Adam Taylor has been named the new president of Sojourners, the national Christian social justice advocacy organization founded and led by the Rev. Jim Wallis since the 1970s.
Wallis will continue working with Sojourners through July 2021, when he will join the faculty of Georgetown University as director of a new center focused on “faith, public life, and the common good.” He will retain the title of founder and ambassador for Sojourners.
The move was timed to coincide with the 50th anniversary of the organization’s founding.
The new role for Taylor was approved at a meeting of the Sojourners board of directors on Nov. 12 and is effective immediately.
“Rev. Adam Taylor brings a depth of commitment from the roots of his Christian faith and a breadth of national and international experience to this role that is truly unique,” said the Rev. Dr. Alexia Salvatierra, vice-chair of the Sojourners board in a statement.
‘Critical transition’
“We are so grateful that he has agreed to serve at this time of critical transition in Sojourners and in the world.”
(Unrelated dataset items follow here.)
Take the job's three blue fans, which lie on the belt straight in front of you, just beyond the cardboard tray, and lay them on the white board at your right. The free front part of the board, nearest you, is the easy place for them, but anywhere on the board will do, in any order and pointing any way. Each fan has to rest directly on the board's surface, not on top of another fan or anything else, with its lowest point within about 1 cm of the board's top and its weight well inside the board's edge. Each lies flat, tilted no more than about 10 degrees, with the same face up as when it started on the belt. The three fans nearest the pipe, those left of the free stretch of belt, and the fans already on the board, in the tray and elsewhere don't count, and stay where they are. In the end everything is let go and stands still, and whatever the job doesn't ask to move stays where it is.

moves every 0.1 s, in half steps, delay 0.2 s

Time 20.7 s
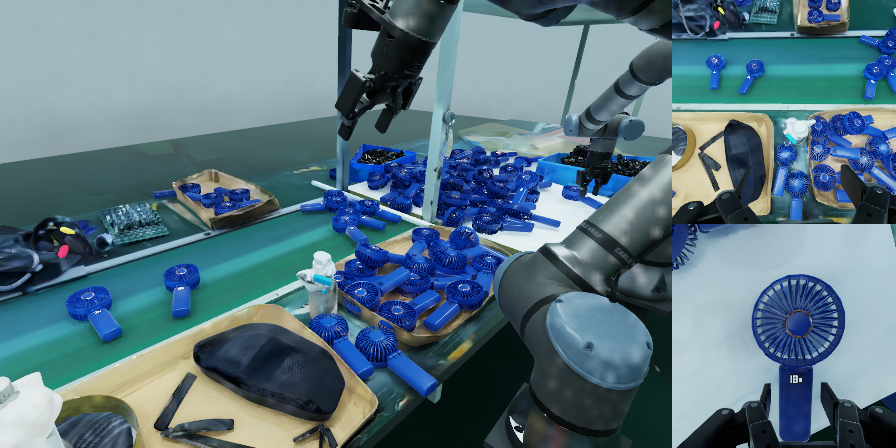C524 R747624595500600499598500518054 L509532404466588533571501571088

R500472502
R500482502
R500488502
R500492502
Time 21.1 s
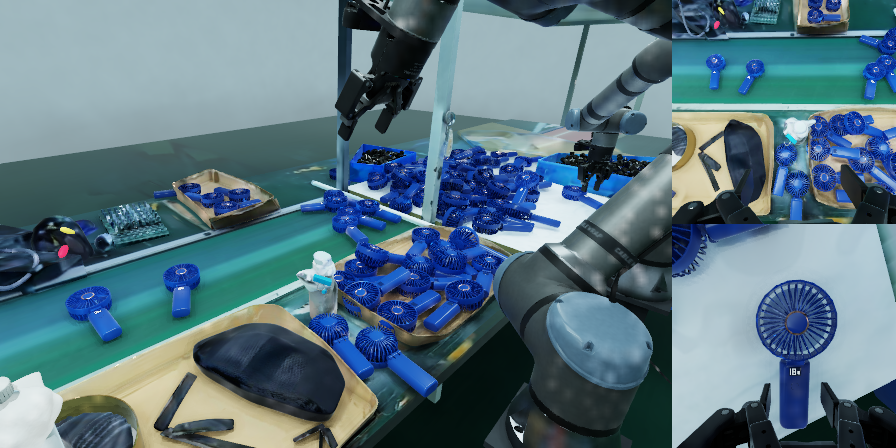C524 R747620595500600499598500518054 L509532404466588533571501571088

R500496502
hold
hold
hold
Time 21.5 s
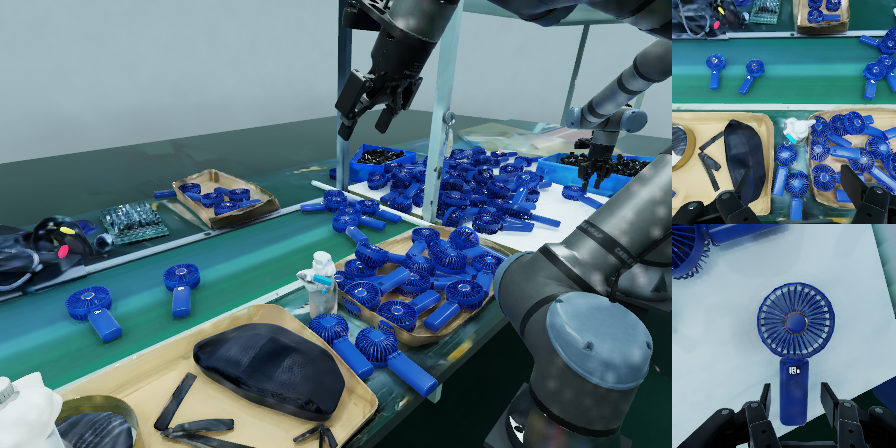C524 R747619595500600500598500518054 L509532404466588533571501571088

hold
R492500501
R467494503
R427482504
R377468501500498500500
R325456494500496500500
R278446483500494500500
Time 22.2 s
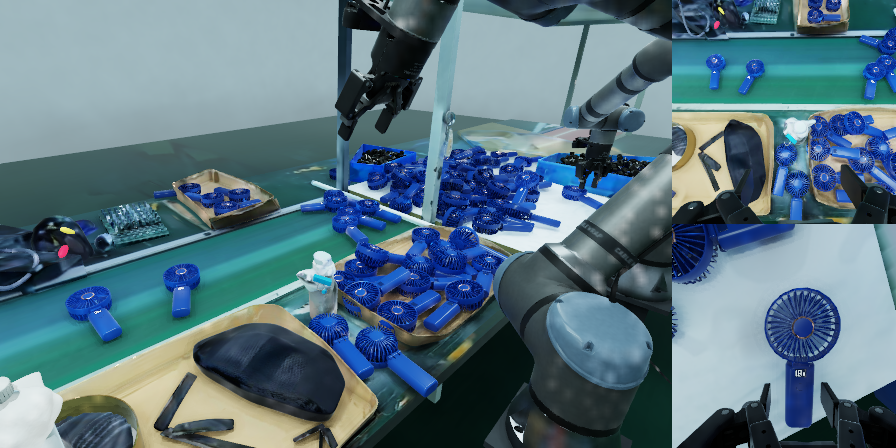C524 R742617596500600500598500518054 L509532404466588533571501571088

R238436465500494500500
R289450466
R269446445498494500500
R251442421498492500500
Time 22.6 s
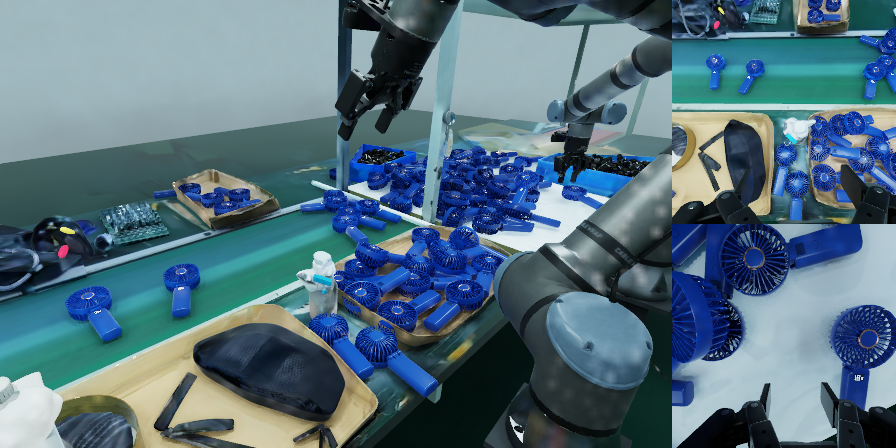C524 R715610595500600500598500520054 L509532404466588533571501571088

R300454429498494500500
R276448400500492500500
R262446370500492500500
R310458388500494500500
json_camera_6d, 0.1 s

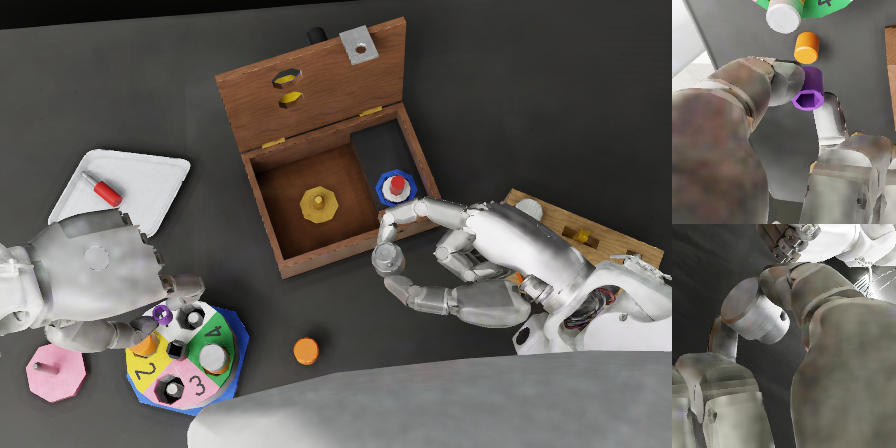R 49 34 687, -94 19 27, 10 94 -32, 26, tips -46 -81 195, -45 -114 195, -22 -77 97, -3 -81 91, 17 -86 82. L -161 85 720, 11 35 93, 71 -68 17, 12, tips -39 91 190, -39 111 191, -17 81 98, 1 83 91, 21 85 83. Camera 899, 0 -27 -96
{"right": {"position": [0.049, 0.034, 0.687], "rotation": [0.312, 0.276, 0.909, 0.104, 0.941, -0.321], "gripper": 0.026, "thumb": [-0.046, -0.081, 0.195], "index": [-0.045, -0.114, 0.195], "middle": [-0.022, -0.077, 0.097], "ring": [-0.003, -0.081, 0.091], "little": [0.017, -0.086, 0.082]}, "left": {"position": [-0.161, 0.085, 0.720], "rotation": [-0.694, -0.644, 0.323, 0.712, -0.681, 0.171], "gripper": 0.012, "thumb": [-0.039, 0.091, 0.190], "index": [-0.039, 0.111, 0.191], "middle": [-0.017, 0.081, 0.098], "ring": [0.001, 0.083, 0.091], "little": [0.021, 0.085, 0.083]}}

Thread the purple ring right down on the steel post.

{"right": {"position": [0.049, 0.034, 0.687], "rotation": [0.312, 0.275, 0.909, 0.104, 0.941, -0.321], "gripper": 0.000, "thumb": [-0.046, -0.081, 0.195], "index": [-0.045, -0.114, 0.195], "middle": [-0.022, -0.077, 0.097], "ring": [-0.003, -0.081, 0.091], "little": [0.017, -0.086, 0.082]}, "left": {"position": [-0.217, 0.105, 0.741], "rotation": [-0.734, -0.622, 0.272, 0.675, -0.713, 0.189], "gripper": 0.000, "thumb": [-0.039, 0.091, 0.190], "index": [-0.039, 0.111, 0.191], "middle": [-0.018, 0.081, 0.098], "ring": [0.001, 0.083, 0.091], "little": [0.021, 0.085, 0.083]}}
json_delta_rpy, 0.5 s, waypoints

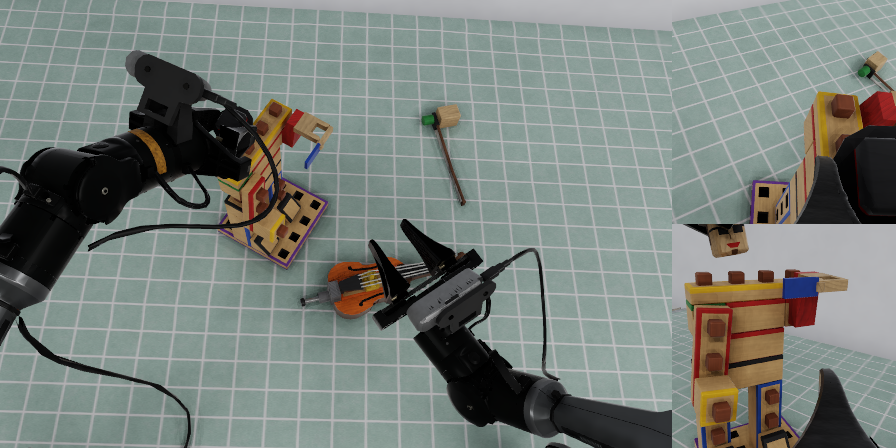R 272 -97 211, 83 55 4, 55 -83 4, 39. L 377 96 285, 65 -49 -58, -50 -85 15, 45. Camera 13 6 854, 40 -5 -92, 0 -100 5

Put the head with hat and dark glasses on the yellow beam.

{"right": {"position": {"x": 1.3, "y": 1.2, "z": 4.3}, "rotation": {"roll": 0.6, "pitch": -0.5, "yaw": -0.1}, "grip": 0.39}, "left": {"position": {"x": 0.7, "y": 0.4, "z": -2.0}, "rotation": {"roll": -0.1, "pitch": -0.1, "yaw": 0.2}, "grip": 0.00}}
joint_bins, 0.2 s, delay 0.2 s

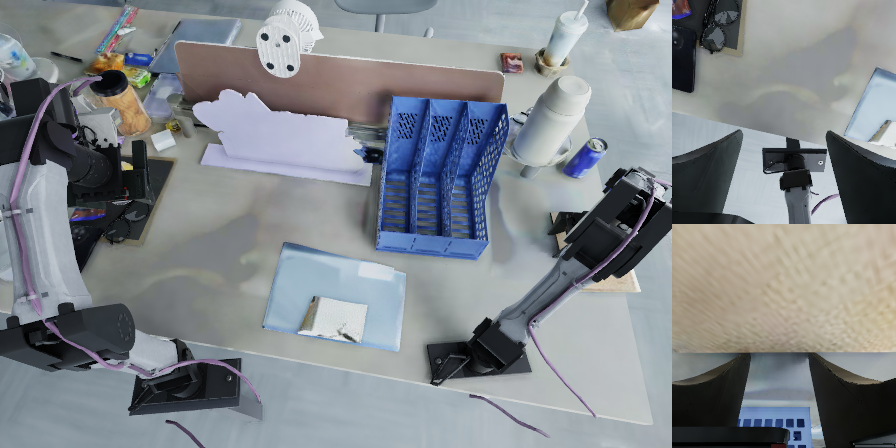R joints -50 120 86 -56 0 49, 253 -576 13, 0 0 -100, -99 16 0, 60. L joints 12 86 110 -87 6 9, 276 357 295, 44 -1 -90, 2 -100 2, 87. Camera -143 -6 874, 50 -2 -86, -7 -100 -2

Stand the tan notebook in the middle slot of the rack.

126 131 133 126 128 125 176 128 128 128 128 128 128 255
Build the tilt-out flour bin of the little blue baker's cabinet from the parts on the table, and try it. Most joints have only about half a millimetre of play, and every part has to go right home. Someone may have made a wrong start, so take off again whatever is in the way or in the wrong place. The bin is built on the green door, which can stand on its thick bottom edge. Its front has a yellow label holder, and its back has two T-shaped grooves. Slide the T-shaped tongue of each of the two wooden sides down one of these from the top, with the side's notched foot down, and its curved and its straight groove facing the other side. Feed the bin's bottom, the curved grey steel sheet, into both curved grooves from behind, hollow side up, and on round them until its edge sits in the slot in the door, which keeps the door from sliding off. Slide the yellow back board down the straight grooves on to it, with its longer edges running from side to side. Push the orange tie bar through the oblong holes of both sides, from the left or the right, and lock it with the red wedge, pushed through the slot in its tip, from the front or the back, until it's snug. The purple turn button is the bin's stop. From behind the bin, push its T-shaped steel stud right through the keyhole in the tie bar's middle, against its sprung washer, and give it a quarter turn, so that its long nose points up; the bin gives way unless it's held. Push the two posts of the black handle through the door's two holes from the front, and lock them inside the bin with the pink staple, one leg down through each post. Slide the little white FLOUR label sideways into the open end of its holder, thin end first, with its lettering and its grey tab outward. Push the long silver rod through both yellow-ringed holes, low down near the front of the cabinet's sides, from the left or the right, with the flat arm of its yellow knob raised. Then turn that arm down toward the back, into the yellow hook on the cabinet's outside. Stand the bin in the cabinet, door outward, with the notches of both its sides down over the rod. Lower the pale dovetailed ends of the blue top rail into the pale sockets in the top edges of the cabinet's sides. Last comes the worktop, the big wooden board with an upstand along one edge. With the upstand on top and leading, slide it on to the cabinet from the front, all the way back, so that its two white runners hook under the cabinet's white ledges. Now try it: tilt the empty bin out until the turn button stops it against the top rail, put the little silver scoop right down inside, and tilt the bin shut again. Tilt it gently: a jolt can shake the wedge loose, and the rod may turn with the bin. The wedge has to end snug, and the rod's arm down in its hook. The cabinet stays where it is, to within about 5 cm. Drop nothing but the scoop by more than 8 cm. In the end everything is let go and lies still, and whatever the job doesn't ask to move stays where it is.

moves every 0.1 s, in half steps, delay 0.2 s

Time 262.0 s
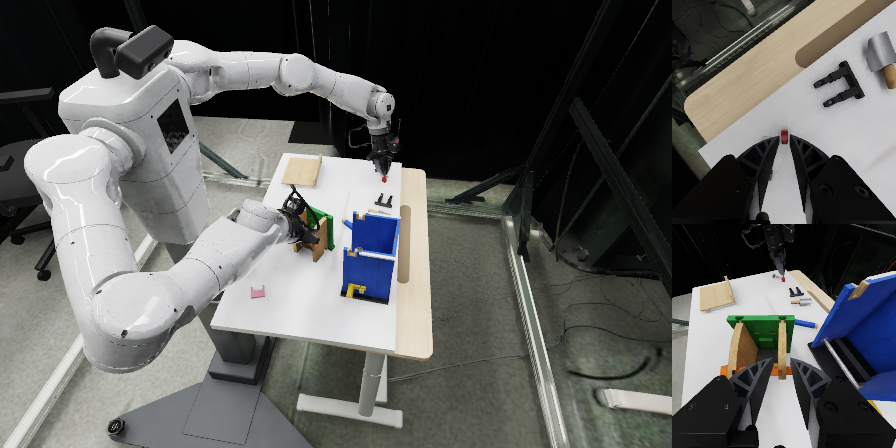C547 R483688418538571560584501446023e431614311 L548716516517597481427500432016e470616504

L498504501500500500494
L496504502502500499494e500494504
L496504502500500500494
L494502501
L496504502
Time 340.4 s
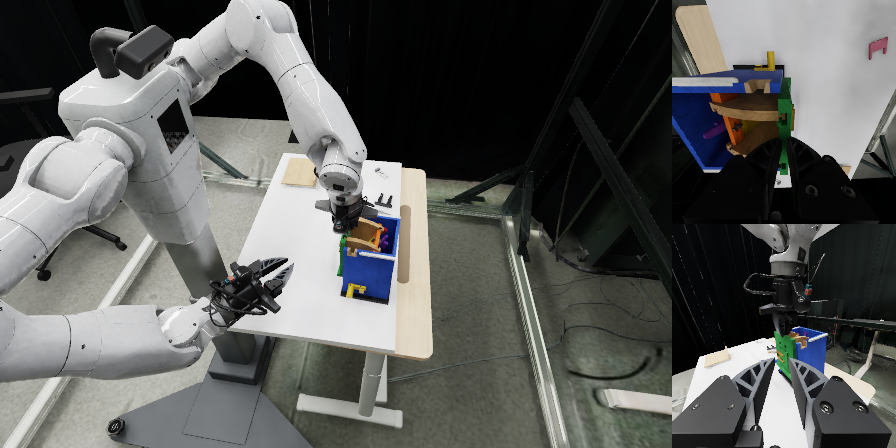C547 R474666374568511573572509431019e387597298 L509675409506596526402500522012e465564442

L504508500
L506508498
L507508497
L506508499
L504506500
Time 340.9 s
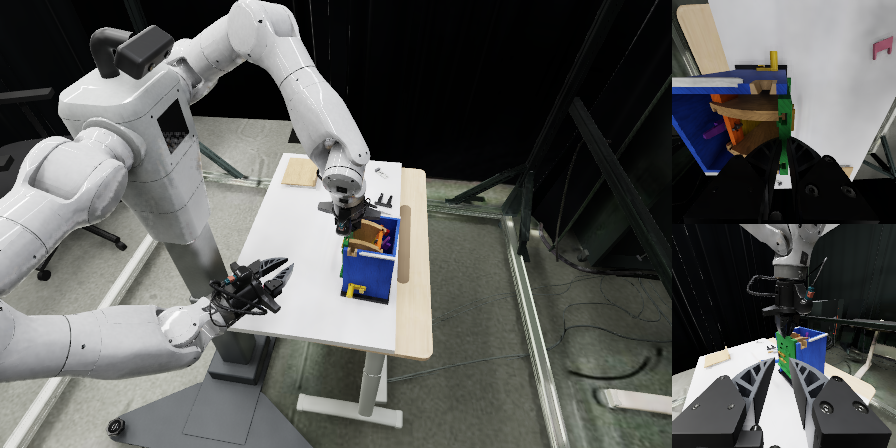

Taylor, who grew up in Washington state, is the son of a Black mother and white father who married in 1968, a year after a Supreme Court decision in Loving v. Virginia had made interracial marriage legal nationwide.
He knew early in adulthood that his faith called him to work on issues of justice.
One Sunday, while a college student at Emory University, he recalled attending Ebenezer Baptist Church in Atlanta, where Martin Luther King Jr. had once served as pastor. He ended up responding to an altar call after a sermon that connected the redemptive work of Jesus with a call for social justice.
‘Just clicked’
“It just clicked,” he told Religion News Service in a phone interview. “I walked down the aisle and in a more public way, proclaimed my faith.”
Taylor said that as president of Sojourners he will focus on equipping and mobilizing people of faith to work for justice. In the past, he said, the organization has sometimes done a better job of articulating the call to justice than it has in equipping the church to work for it.
“To me, the real battle ahead is, will our country truly embrace multiracial democracy that is committed to liberty and justice for all?” he said. “To put it in a spiritual sense: to building the beloved community?”
Taylor said that his long relationship with Wallis — and several years of intentional planning by the board — will help make the transition successful.
Wallis told RNS he is grateful for the many friendships he made during his work at Sojourners and for the impact that work had on the church and the wider world.
“The legacy of Sojourners, in the end, is not going to be just the work we do,” he said. “It is what we have inspired other people to do with their lives.”